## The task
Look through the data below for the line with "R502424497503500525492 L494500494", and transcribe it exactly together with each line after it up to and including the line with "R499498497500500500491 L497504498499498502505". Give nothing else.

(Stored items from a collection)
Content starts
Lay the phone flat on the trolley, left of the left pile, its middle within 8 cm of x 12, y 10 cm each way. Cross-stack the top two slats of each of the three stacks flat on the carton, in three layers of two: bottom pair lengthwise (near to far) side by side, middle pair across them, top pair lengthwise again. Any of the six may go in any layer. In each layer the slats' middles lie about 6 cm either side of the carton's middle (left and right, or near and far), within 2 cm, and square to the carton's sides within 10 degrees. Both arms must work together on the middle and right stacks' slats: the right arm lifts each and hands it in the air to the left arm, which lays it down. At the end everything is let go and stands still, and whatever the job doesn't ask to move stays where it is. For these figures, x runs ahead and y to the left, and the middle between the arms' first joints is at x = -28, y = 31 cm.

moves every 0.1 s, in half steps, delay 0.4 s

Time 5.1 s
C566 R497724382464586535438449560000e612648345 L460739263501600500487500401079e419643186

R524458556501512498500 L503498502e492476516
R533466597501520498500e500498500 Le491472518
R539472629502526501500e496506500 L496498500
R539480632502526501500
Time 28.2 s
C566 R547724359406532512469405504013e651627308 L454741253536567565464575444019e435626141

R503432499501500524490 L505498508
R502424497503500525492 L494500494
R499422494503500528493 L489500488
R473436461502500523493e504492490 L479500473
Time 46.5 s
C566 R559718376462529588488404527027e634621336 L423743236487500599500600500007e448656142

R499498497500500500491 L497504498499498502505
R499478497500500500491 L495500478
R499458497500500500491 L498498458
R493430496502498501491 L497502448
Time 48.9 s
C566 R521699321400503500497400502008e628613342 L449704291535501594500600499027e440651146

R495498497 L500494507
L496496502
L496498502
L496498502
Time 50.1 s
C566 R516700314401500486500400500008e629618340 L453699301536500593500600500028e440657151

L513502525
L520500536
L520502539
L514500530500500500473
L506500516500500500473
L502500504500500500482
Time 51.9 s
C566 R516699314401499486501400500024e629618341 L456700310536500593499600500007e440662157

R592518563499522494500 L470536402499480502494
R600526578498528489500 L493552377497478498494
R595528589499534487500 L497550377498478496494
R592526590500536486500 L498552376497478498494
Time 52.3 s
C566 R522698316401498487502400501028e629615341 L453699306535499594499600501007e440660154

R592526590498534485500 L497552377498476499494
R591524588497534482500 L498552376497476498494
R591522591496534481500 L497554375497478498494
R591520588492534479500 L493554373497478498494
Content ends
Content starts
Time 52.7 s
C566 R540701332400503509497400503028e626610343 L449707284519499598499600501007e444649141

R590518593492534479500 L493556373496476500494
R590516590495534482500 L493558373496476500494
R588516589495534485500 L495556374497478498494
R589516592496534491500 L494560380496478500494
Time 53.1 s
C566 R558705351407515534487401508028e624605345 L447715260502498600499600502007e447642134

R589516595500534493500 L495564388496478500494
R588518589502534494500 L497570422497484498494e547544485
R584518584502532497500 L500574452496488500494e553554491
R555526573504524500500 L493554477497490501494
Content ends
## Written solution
R502424497503500525492 L494500494
R499422494503500528493 L489500488
R473436461502500523493e504492490 L479500473
Time 46.5 s
C566 R559718376462529588488404527027e634621336 L423743236487500599500600500007e448656142

R499498497500500500491 L497504498499498502505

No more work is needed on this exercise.